Here is how to make an immutable linked list.

import hashlib

NUM_TX_PER_BLOCK = 69

class FizzBuzzBlock:
    def __init__(self, prev_block_hash, tx_list):
        self.prev_block_hash = prev_block_hash
        self.tx_list = tx_list

        # To ensure the same number of bytes are outputted as
        # with the other attempts, format the data correctly
        self.block_data = '\n'.join(tx_list)
        self.block_hash = (
            hashlib.sha256(self.block_data.encode()).hexdigest()
        )

class FizzBuzzBlockChain:
    def __init__(self):
        # Create chain with genesis block
        self.chain = [FizzBuzzBlock("0", ["1"])]

    def create_block(self, tx_list):
        prev_block_hash = self.last_block.block_hash
        block = FizzBuzzBlock(prev_block_hash, tx_list)
        self.chain.append(block)
        return block

# ...

if __name__ == "__main__":
    tx_list = []
    fizzbuzz_chain = FizzBuzzBlockChain()

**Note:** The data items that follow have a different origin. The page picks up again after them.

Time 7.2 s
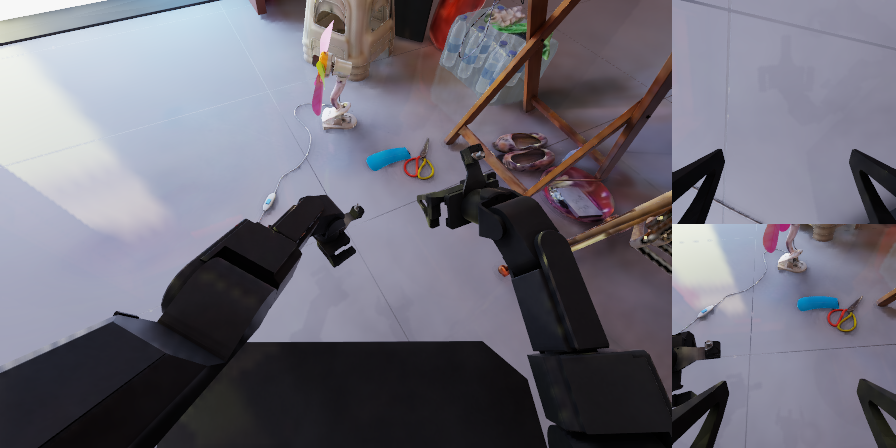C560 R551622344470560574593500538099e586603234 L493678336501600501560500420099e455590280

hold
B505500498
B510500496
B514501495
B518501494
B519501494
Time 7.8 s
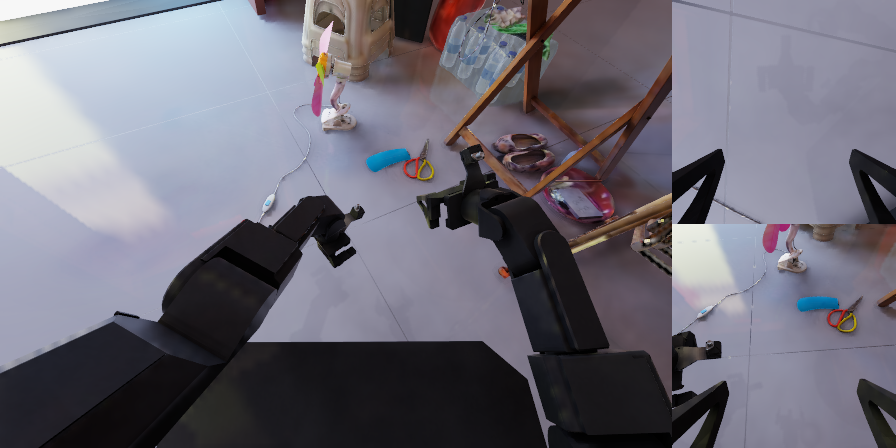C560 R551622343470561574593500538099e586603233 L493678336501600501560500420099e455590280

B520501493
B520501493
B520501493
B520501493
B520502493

    for i in range(2, 1000000000):
        result = client.execute(
            query,
            variable_values={"i": i, "public_key": pub_key}
        )

        tx_list.append(
            priv_key.decrypt(
                base64.b64decode(result['fizzbuzz'].encode())
            ).decode("utf-8")
        )

        if len(tx_list) >= NUM_TX_PER_BLOCK:
            block = fizzbuzz_chain.create_block(tx_list)
            tx_list = []
            print(block.block_data)

I've had to change the range to start counting from 2 because I pre-computed 1 to put in as the genesis block.

This put us down to 400 B/s (a 20% decrease). It will obviously vary depending on how many transactions are accepted per block, but I've put that as 69 because it seemed like a nice round number.

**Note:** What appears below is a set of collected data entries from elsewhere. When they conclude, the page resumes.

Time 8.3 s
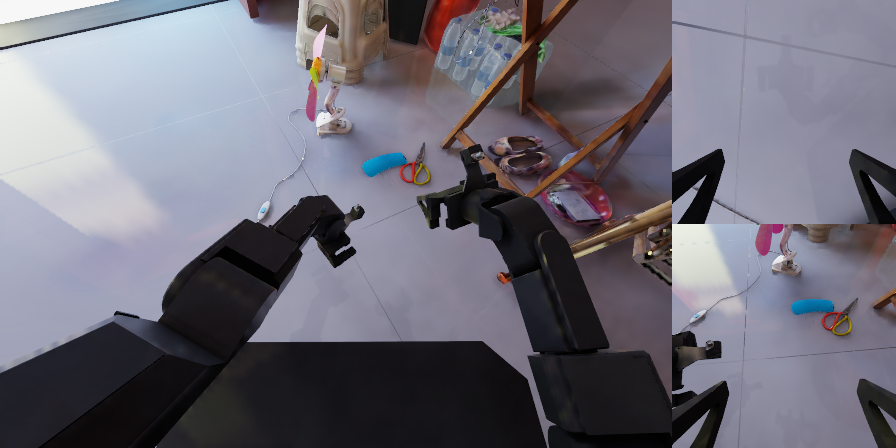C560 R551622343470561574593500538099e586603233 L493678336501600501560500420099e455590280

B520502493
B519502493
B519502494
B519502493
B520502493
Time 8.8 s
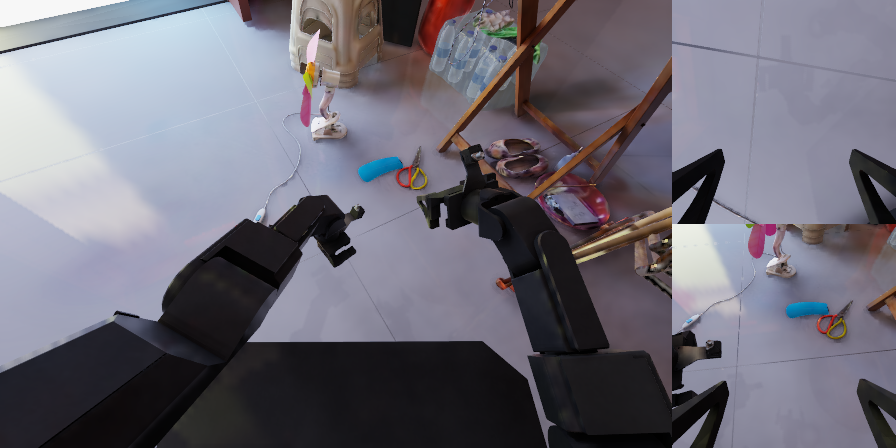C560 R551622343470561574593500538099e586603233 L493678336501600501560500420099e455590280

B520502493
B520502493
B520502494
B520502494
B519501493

Next we will make a proof-of-work validator.

Once we've added all the transactions to the tx_list, we can start counting numbers and hashing them along the way. If we found a hash to a number that fulfils a certain criteria (like having the binary representation start with twenty "1"s⁽³⁾⁽³⁾ I think Bitcoin checks for 19 zeros right now, but since counting is so computationally cheap, the same number is probably fine for our purposes.), then we can add it to the blockchain.

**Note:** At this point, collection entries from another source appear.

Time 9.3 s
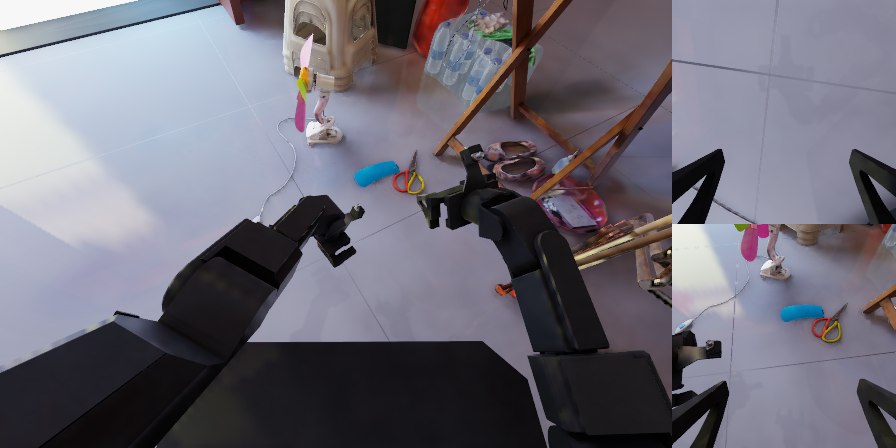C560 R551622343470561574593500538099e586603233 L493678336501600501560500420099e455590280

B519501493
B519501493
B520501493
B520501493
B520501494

⁽³⁾ I think Bitcoin checks for 19 zeros right now, but since counting is so computationally cheap, the same number is probably fine for our purposes.

# ...

WORK_TARGET = 20

def validate_work(work):
    h = hashlib.sha256(str(work).encode()).hexdigest()
    b = bin(int(h, 16))
    # bin() always starts with '0b', so skip them.
    # also check next digit to make sure it's twenty ones
    # no more, no less
    return b[2:3 + WORK_TARGET] == '1' * WORK_TARGET + '0'

# ...

class FizzBuzzBlockChain:
    def __init__(self):
        self.chain = [FizzBuzzBlock("0", ["1"])]
        self.used_work = []

    def create_block(self, tx_list, work):
        if (
            work not in self.used_work and
            validate_work(work)
        ):
            prev_block_hash = self.chain[-1].block_hash
            block = FizzBuzzBlock(prev_block_hash, tx_list)
            self.chain.append(block)
            self.used_work.append(work)
            return block
        else:
            raise Exception("Invalid work")

# ...

if __name__ == "__main__":
    # ...
    work = 0

    for i in range(2, 1000000000):
        # ...

        if len(tx_list) >= NUM_TX_PER_BLOCK:
            while True:
                work += 1
                if validate_work(work)
                    break

            block = fizzbuzz_chain.create_block(tx_list, work)
            tx_list = []
            print(block.block_data)

And now we're at 100 B/s, another 75%. Yeah, I think we're done here.

So, we went from 235 MiB/s (or 246400000 B/s) to 100 B/s. In total that's a 99.99996% decrease! And from the fastest submission - 55 GiB/s (59055800320 B/s), there is a 99.9999998% decrease.

That was honestly quite a bit of work to get it this slow in a "reasonable" way, and I had to put some real effort into thinking about it.

But if I wanted to save myself the trouble, I probably could have just asked one of my coworkers to try attempt implementing FizzBuzz as best they could instead, and I probably would've gotten a pretty similar result.

Actually, it might even have been slower that way.